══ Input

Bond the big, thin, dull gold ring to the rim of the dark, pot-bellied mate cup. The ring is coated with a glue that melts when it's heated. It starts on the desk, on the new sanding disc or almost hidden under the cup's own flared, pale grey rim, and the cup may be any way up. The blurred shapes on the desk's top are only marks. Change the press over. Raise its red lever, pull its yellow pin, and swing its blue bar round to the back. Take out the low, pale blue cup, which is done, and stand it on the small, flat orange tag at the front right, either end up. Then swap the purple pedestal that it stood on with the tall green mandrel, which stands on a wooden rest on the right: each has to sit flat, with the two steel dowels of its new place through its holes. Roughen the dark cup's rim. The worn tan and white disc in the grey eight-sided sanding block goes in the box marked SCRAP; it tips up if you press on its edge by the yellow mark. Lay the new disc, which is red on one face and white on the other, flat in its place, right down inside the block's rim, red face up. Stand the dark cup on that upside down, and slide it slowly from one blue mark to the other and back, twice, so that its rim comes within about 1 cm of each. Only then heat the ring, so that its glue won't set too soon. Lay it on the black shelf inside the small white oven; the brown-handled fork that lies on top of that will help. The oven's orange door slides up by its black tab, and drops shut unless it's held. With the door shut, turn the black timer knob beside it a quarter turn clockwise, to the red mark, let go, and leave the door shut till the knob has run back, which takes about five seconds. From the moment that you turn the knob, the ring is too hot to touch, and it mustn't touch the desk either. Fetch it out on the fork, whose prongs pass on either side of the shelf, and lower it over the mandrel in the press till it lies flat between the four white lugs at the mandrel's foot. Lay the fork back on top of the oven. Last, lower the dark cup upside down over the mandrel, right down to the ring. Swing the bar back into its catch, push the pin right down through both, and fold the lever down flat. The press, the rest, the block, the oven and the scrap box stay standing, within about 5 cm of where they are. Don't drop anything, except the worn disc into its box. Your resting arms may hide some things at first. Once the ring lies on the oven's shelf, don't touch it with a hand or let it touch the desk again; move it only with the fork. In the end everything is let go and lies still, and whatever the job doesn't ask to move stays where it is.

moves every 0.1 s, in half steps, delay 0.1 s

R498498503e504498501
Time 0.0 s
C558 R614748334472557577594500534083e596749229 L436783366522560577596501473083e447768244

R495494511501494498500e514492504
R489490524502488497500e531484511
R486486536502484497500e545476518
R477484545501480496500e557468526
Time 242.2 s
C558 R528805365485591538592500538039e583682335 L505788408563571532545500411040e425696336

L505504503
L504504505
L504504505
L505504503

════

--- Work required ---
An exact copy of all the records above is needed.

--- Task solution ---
Bond the big, thin, dull gold ring to the rim of the dark, pot-bellied mate cup. The ring is coated with a glue that melts when it's heated. It starts on the desk, on the new sanding disc or almost hidden under the cup's own flared, pale grey rim, and the cup may be any way up. The blurred shapes on the desk's top are only marks. Change the press over. Raise its red lever, pull its yellow pin, and swing its blue bar round to the back. Take out the low, pale blue cup, which is done, and stand it on the small, flat orange tag at the front right, either end up. Then swap the purple pedestal that it stood on with the tall green mandrel, which stands on a wooden rest on the right: each has to sit flat, with the two steel dowels of its new place through its holes. Roughen the dark cup's rim. The worn tan and white disc in the grey eight-sided sanding block goes in the box marked SCRAP; it tips up if you press on its edge by the yellow mark. Lay the new disc, which is red on one face and white on the other, flat in its place, right down inside the block's rim, red face up. Stand the dark cup on that upside down, and slide it slowly from one blue mark to the other and back, twice, so that its rim comes within about 1 cm of each. Only then heat the ring, so that its glue won't set too soon. Lay it on the black shelf inside the small white oven; the brown-handled fork that lies on top of that will help. The oven's orange door slides up by its black tab, and drops shut unless it's held. With the door shut, turn the black timer knob beside it a quarter turn clockwise, to the red mark, let go, and leave the door shut till the knob has run back, which takes about five seconds. From the moment that you turn the knob, the ring is too hot to touch, and it mustn't touch the desk either. Fetch it out on the fork, whose prongs pass on either side of the shelf, and lower it over the mandrel in the press till it lies flat between the four white lugs at the mandrel's foot. Lay the fork back on top of the oven. Last, lower the dark cup upside down over the mandrel, right down to the ring. Swing the bar back into its catch, push the pin right down through both, and fold the lever down flat. The press, the rest, the block, the oven and the scrap box stay standing, within about 5 cm of where they are. Don't drop anything, except the worn disc into its box. Your resting arms may hide some things at first. Once the ring lies on the oven's shelf, don't touch it with a hand or let it touch the desk again; move it only with the fork. In the end everything is let go and lies still, and whatever the job doesn't ask to move stays where it is.

moves every 0.1 s, in half steps, delay 0.1 s

R498498503e504498501
Time 0.0 s
C558 R614748334472557577594500534083e596749229 L436783366522560577596501473083e447768244

R495494511501494498500e514492504
R489490524502488497500e531484511
R486486536502484497500e545476518
R477484545501480496500e557468526
Time 242.2 s
C558 R528805365485591538592500538039e583682335 L505788408563571532545500411040e425696336

L505504503
L504504505
L504504505
L505504503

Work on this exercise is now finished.